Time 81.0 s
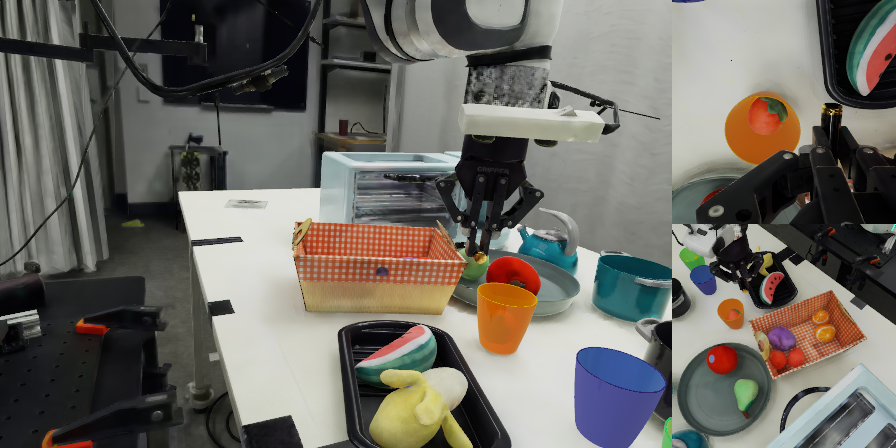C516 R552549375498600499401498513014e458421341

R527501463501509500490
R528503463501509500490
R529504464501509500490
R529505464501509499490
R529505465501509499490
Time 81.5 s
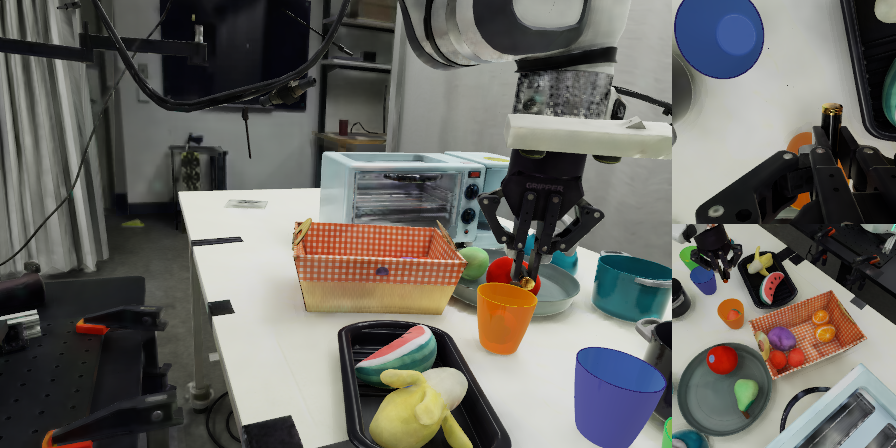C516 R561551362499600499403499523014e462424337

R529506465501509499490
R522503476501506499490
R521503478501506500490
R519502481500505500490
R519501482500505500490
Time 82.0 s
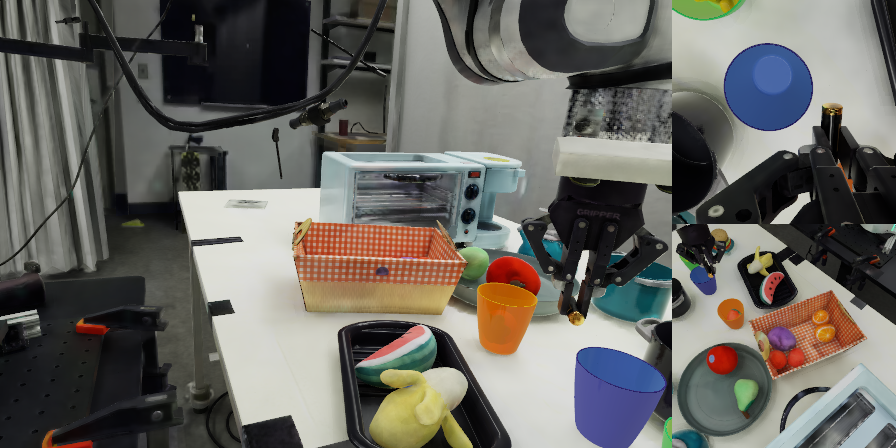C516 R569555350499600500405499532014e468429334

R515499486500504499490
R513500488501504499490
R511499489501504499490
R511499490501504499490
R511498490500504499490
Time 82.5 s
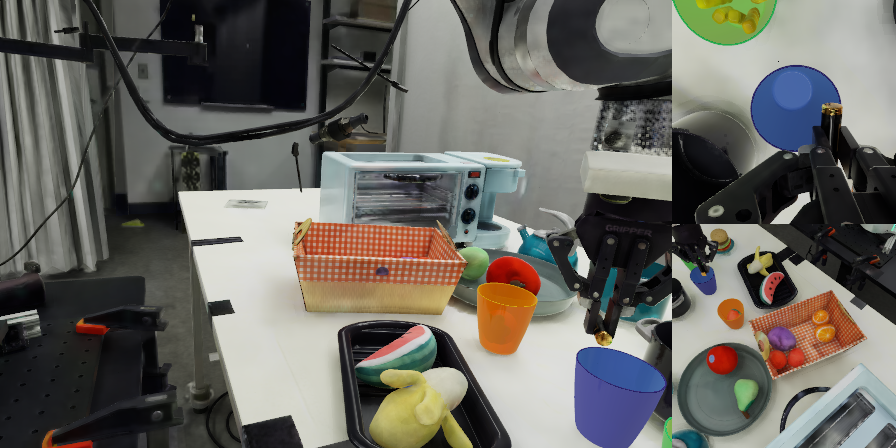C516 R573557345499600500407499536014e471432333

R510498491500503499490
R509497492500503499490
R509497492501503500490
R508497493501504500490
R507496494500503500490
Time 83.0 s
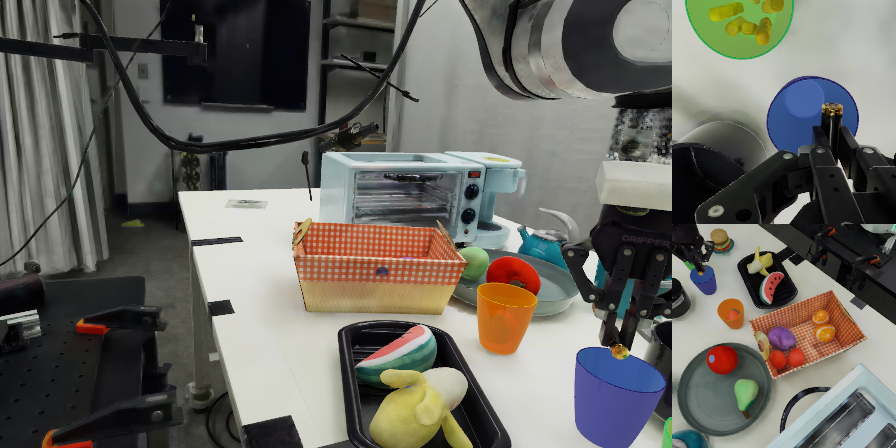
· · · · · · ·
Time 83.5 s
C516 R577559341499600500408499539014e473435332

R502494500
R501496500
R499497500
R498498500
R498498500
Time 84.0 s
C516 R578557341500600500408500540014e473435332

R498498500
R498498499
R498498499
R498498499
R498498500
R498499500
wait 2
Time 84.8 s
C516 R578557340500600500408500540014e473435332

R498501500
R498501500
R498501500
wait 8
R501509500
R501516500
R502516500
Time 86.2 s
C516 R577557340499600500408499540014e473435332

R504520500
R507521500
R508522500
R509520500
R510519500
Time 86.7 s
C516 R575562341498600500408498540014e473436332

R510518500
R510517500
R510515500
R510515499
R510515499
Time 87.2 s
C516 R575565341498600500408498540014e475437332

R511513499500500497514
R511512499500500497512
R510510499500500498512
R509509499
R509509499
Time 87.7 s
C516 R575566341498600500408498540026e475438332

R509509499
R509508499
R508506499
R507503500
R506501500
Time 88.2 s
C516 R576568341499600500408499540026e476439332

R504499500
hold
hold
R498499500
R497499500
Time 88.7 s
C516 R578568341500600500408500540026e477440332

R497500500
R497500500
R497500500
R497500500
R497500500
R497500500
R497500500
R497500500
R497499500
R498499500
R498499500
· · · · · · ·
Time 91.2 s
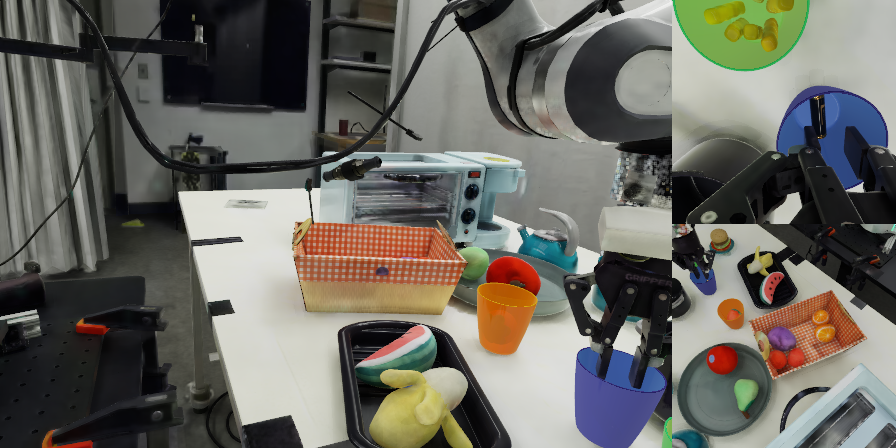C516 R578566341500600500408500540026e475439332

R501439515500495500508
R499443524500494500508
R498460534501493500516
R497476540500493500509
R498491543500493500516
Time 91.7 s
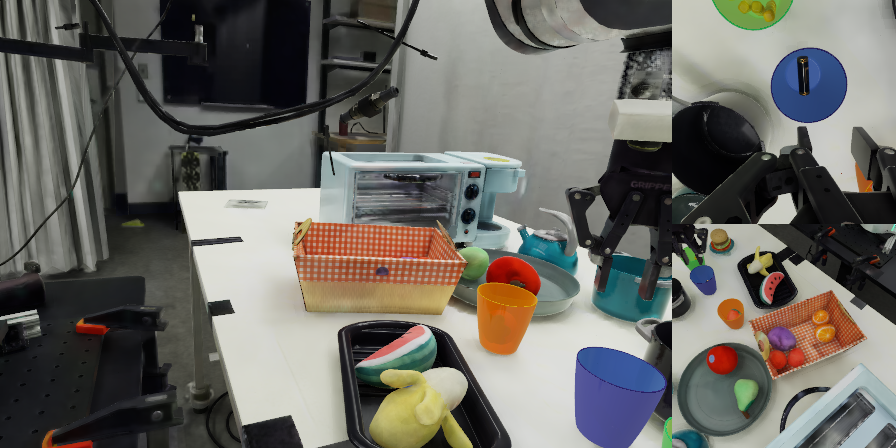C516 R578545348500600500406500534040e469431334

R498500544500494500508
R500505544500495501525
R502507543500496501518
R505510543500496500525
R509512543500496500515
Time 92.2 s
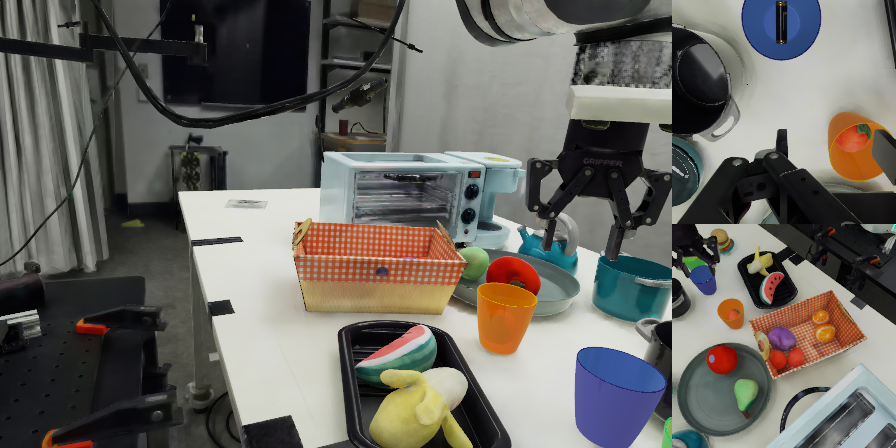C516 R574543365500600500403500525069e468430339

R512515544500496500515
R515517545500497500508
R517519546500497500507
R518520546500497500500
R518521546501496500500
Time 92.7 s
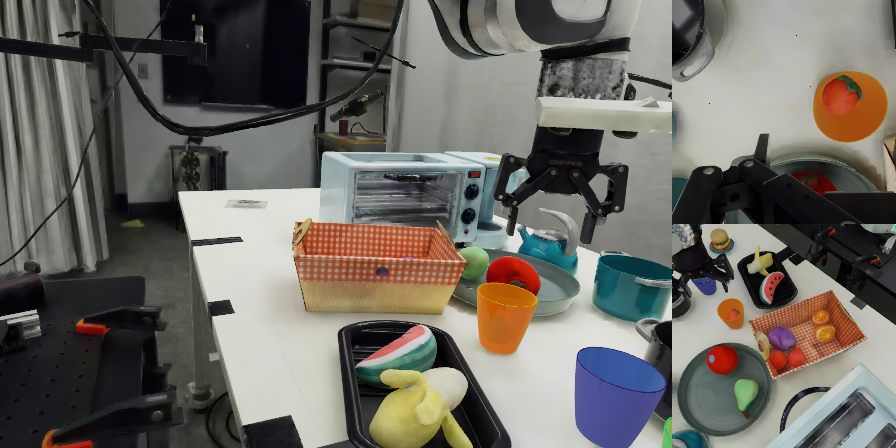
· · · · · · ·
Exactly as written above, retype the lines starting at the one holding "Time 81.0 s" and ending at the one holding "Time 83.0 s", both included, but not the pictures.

Time 81.0 s
C516 R552549375498600499401498513014e458421341

R527501463501509500490
R528503463501509500490
R529504464501509500490
R529505464501509499490
R529505465501509499490
Time 81.5 s
C516 R561551362499600499403499523014e462424337

R529506465501509499490
R522503476501506499490
R521503478501506500490
R519502481500505500490
R519501482500505500490
Time 82.0 s
C516 R569555350499600500405499532014e468429334

R515499486500504499490
R513500488501504499490
R511499489501504499490
R511499490501504499490
R511498490500504499490
Time 82.5 s
C516 R573557345499600500407499536014e471432333

R510498491500503499490
R509497492500503499490
R509497492501503500490
R508497493501504500490
R507496494500503500490
Time 83.0 s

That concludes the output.